Simplifying machine learning models is proving to be essential for advancing API and machine learning technologies. We don’t all have massive desktop setups with our own servers capable of handling just about anything. While it’s possible to run them through the cloud, that usually proves to be abysmally slow, and also requires an internet connection. That means that in order to make these models more accessible to the average consumer, they’ll need to be simplified.
Keeping that in mind, Google intends for this new API to be extremely user-friendly, allowing anyone and everyone with a basic computer or smartphone to explore the world of machine learning.

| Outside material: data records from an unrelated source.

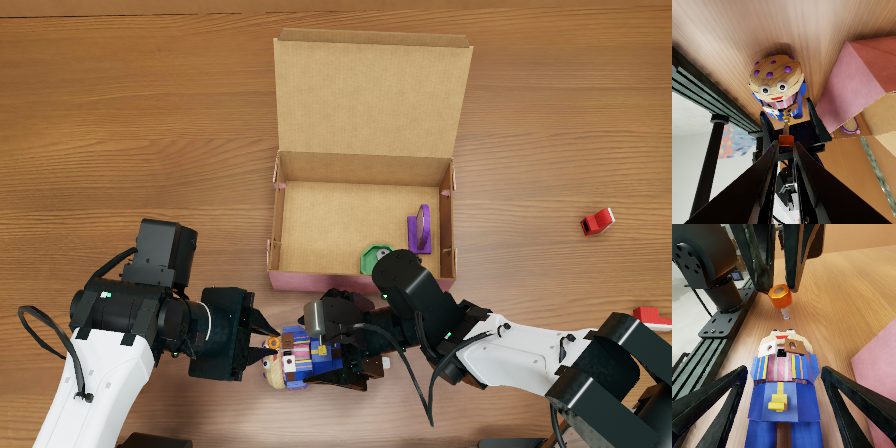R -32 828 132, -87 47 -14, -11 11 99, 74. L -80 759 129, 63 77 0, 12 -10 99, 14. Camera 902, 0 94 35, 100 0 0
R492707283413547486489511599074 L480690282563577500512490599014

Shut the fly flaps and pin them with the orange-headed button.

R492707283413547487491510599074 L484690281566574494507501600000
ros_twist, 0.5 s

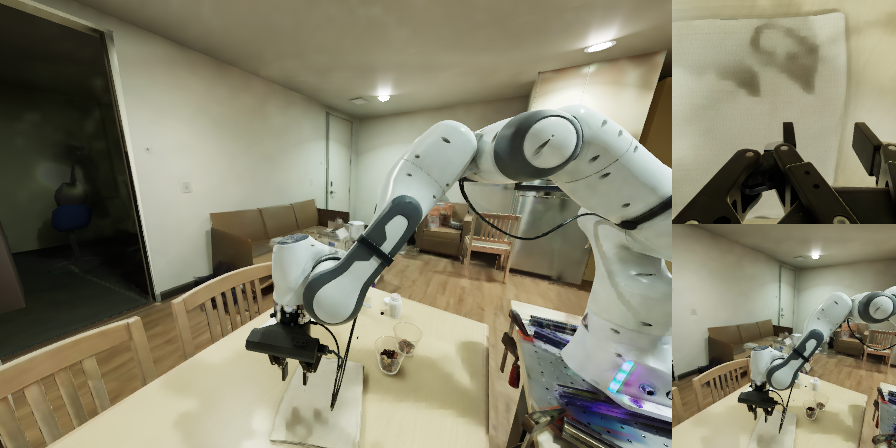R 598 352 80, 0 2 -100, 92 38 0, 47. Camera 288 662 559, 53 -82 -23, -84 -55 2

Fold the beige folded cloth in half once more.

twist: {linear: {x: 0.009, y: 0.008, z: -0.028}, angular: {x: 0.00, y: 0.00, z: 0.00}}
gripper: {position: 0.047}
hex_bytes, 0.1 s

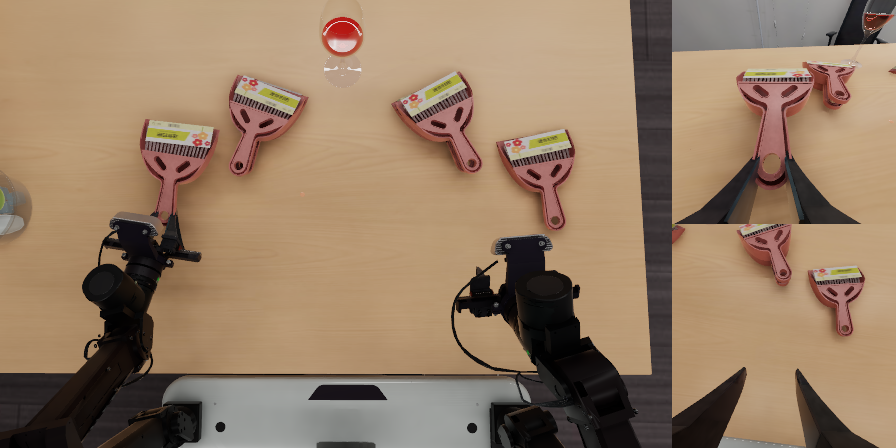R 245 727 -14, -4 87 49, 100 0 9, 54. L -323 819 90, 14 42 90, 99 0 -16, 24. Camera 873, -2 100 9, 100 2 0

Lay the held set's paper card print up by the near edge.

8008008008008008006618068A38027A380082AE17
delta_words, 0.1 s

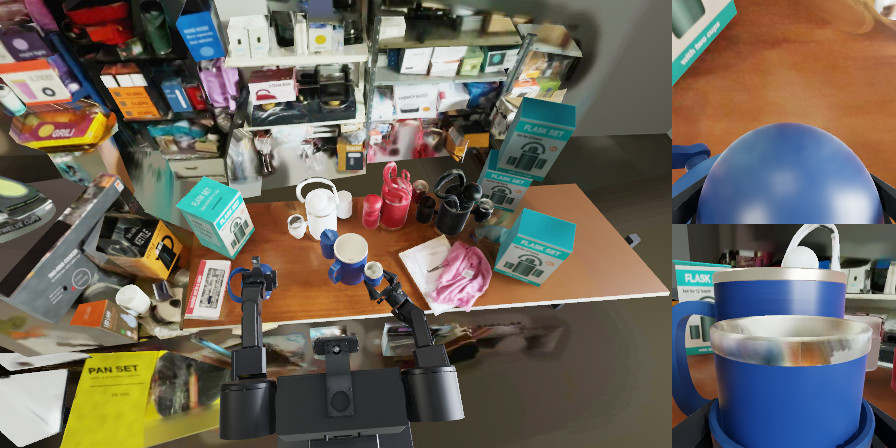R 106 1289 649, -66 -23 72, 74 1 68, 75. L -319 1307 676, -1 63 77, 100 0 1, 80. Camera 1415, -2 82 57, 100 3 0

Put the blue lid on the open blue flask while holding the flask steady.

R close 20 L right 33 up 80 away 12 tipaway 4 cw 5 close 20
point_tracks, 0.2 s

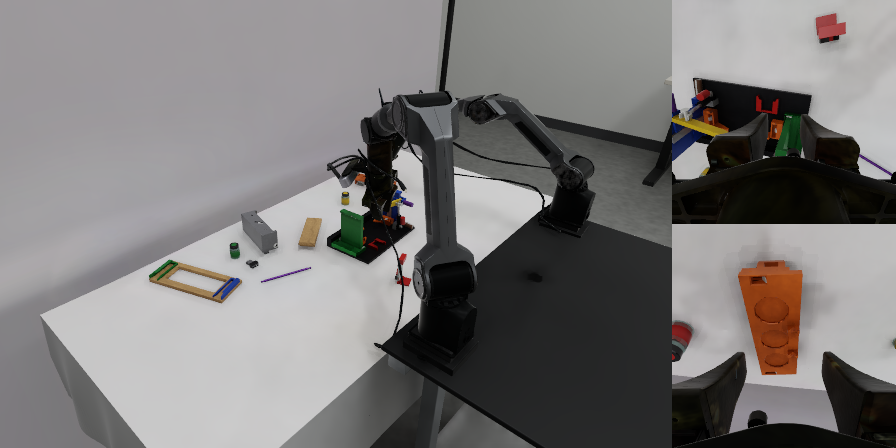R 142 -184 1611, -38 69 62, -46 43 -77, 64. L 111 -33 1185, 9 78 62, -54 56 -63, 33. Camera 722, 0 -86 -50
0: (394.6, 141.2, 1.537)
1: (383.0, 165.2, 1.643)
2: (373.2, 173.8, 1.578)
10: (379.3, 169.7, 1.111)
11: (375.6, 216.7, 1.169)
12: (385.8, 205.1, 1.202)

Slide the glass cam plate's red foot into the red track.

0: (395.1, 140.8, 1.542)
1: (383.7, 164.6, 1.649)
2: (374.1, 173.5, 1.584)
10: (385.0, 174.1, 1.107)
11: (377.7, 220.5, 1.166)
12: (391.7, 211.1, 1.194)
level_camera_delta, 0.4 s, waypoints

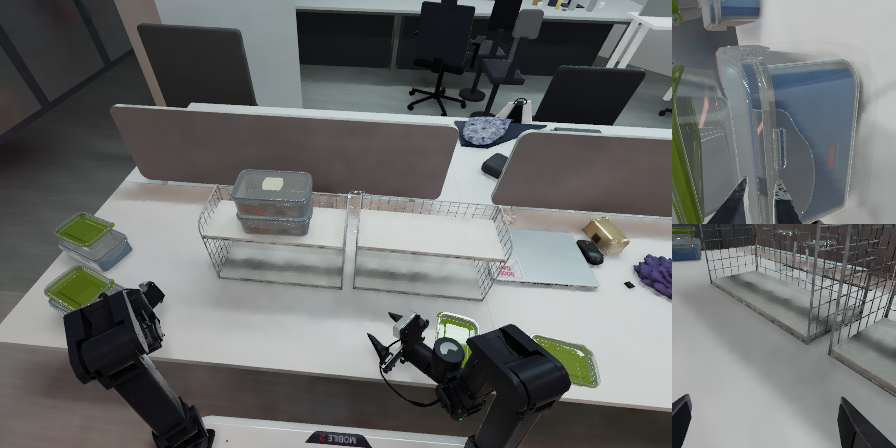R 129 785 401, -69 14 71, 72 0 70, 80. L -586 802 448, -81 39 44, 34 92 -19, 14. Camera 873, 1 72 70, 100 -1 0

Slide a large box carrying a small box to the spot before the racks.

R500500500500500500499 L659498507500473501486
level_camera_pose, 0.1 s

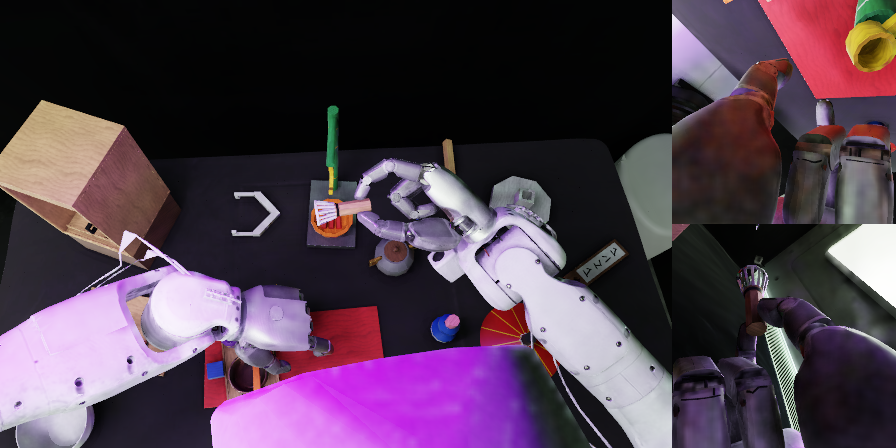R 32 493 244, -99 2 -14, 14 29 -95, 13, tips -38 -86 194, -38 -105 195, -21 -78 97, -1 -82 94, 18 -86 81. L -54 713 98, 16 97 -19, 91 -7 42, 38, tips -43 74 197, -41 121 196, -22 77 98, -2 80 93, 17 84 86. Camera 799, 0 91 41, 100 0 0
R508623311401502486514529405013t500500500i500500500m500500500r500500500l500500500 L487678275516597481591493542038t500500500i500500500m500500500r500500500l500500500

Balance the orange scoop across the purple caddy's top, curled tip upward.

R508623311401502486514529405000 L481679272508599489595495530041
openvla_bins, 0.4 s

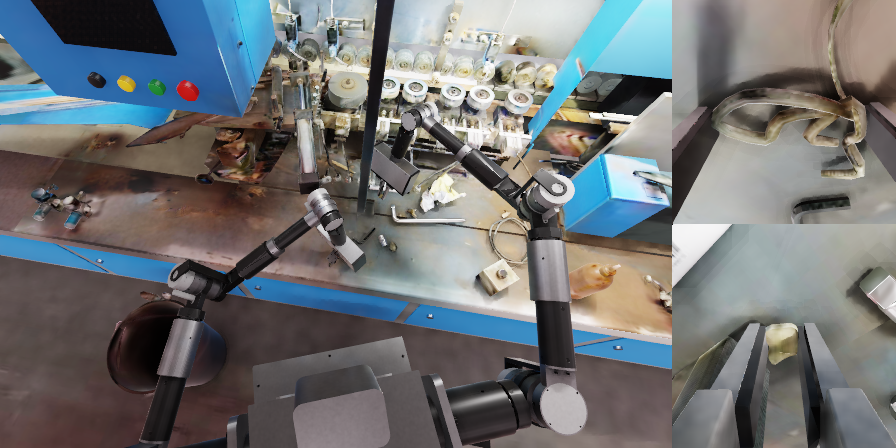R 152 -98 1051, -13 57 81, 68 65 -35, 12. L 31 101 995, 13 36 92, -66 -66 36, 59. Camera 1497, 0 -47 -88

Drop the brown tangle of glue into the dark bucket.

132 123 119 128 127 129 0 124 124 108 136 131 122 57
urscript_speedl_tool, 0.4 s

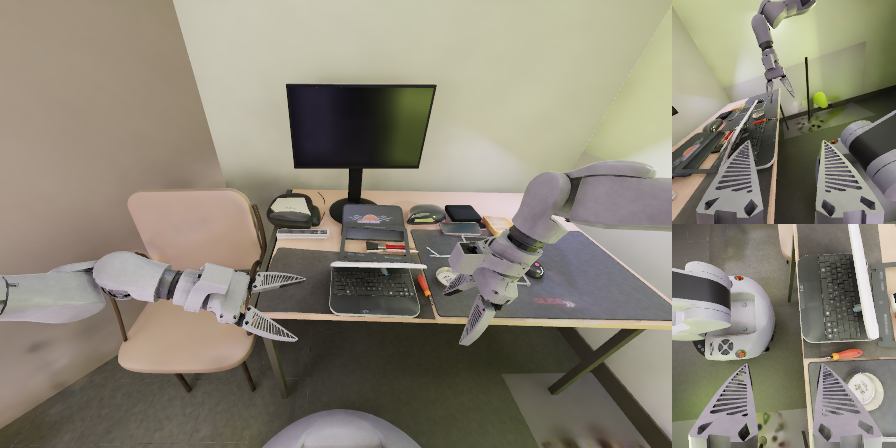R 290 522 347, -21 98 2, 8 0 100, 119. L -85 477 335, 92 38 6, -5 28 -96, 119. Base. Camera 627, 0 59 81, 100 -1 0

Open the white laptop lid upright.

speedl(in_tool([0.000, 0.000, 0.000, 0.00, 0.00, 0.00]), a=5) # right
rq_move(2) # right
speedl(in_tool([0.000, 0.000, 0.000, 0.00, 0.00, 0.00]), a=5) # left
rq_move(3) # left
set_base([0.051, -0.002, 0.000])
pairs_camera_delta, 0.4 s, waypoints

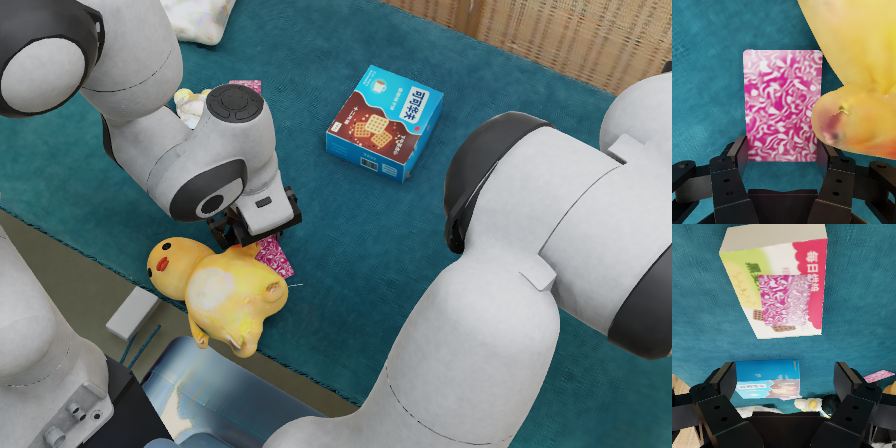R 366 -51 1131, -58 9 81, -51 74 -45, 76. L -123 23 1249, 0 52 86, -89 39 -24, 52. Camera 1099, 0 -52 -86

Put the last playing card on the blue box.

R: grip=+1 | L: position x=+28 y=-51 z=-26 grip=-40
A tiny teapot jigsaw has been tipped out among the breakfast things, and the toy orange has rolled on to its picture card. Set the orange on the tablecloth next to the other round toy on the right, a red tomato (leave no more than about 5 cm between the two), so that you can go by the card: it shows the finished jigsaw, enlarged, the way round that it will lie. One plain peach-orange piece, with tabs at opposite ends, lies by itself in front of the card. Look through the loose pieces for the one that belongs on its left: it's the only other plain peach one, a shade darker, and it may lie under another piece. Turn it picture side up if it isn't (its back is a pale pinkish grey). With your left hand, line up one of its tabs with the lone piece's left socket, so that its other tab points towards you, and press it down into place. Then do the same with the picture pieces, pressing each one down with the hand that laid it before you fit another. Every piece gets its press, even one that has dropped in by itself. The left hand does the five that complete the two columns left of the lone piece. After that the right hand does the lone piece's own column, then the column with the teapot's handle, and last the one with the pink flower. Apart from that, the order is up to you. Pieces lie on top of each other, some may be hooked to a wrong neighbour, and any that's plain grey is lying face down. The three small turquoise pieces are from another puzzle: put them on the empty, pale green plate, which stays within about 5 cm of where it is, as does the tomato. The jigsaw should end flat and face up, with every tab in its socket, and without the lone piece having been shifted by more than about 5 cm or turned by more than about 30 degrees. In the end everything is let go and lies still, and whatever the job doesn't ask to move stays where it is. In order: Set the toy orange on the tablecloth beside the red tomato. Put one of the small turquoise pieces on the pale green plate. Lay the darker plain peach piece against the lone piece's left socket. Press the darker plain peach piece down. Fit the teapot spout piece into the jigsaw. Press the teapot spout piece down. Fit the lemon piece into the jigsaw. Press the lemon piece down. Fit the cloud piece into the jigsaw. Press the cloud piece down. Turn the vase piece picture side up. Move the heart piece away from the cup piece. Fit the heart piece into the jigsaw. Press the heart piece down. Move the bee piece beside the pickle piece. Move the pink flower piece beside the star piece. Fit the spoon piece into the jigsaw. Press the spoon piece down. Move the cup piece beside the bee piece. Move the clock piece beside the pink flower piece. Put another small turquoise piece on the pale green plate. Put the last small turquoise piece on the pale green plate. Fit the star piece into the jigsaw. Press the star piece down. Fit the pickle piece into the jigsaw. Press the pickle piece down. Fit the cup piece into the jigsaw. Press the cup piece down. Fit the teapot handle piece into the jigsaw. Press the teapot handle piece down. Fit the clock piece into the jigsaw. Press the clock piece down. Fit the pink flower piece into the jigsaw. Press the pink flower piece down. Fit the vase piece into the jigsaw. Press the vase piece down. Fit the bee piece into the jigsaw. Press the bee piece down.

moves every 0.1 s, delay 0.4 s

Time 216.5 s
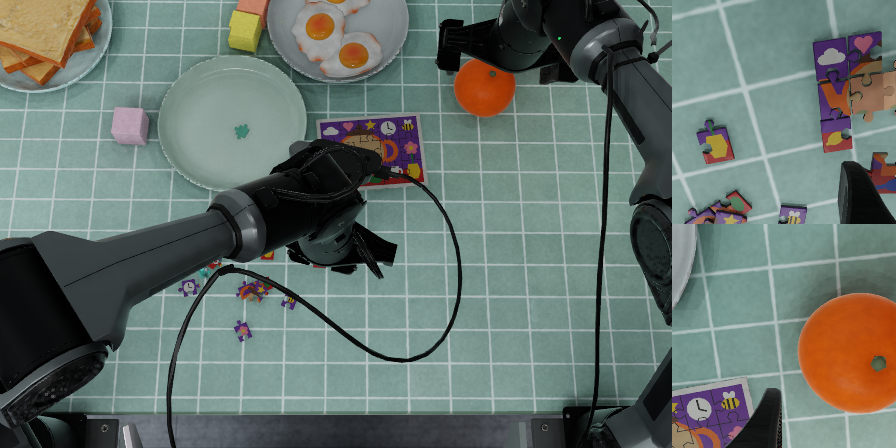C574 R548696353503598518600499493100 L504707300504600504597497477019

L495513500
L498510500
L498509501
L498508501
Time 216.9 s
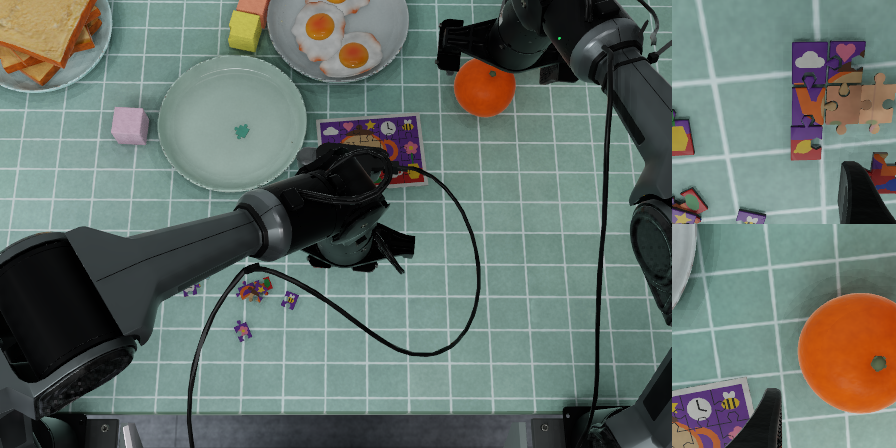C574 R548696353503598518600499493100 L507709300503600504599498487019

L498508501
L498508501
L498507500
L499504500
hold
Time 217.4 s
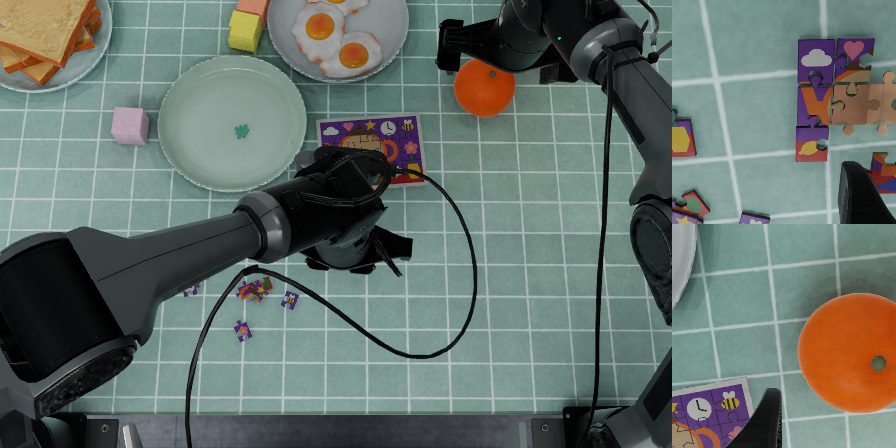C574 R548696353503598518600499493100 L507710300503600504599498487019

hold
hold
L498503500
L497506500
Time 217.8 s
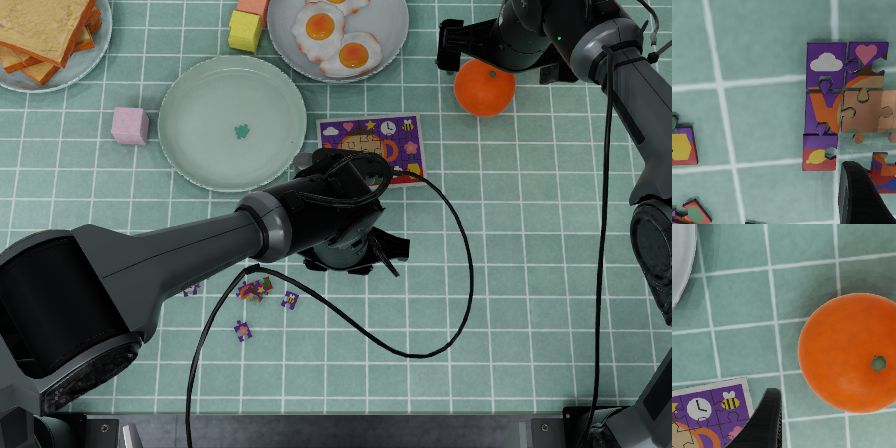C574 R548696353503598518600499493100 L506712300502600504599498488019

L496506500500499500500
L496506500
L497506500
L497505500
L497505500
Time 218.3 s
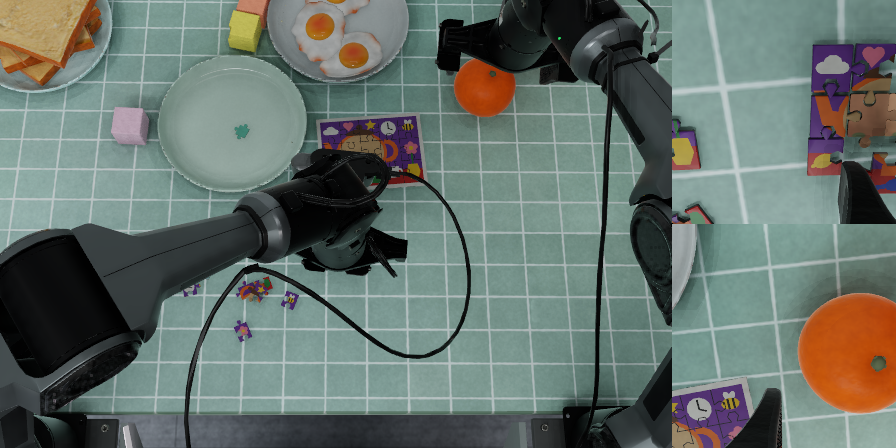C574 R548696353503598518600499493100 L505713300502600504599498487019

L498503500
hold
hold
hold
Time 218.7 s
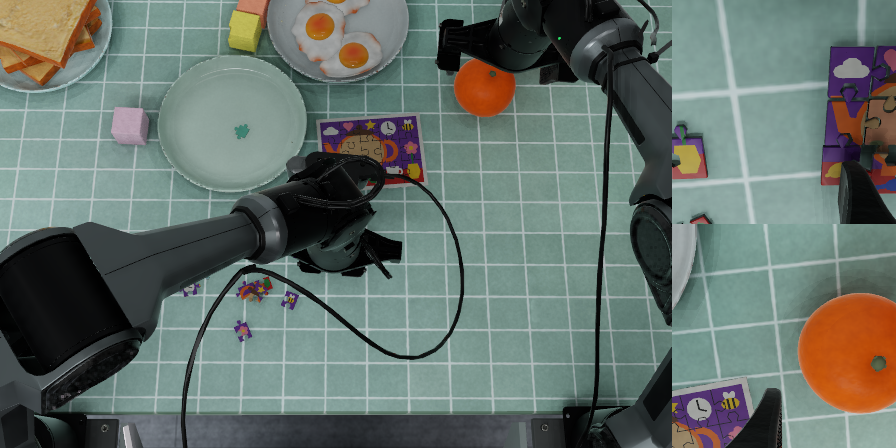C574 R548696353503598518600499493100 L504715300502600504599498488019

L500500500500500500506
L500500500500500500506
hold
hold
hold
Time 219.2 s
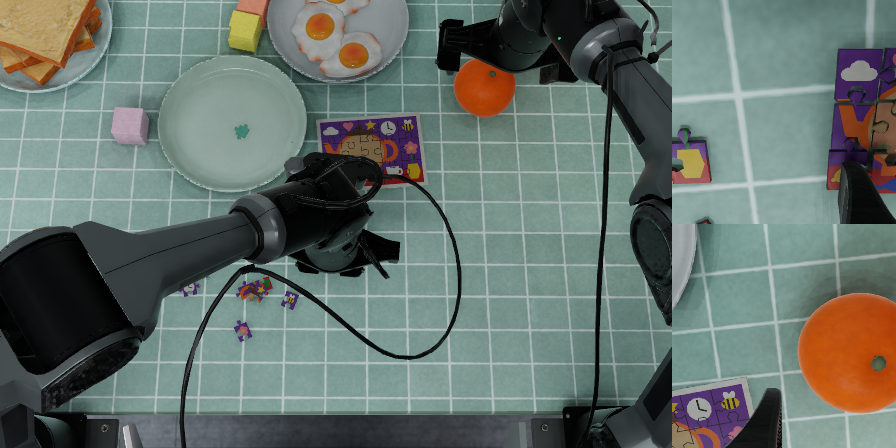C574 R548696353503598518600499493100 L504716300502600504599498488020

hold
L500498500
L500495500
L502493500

We know that this new API can be used to identify objects by using images, but beyond being amusing, could that actually be useful in our everyday lives? As it turns out — yes, it likely could be. This type of API could lead to advancement in facial recognition, landmark detection, as well as the most obvious — object identification. These seemingly basic tools will continue to become essential in many different fields. From information services to law enforcement and even just daily digital tasks, these seemingly small strides in the progression and simplification of machine learning will only continue to push us forward.
Aside from Google’s development of the API and launch of TensorFlow lite, a streamlined version of the machine learning framework, other companies have been creating mobile models, too: Facebook has used the tech to build its Caffe2Go framework and subsequently Facebook’s Style Transfer, and Apple released CoreML, which aims to help run these models on iOS devices. Piece by piece, machine learning is moving closer to individual accessibility.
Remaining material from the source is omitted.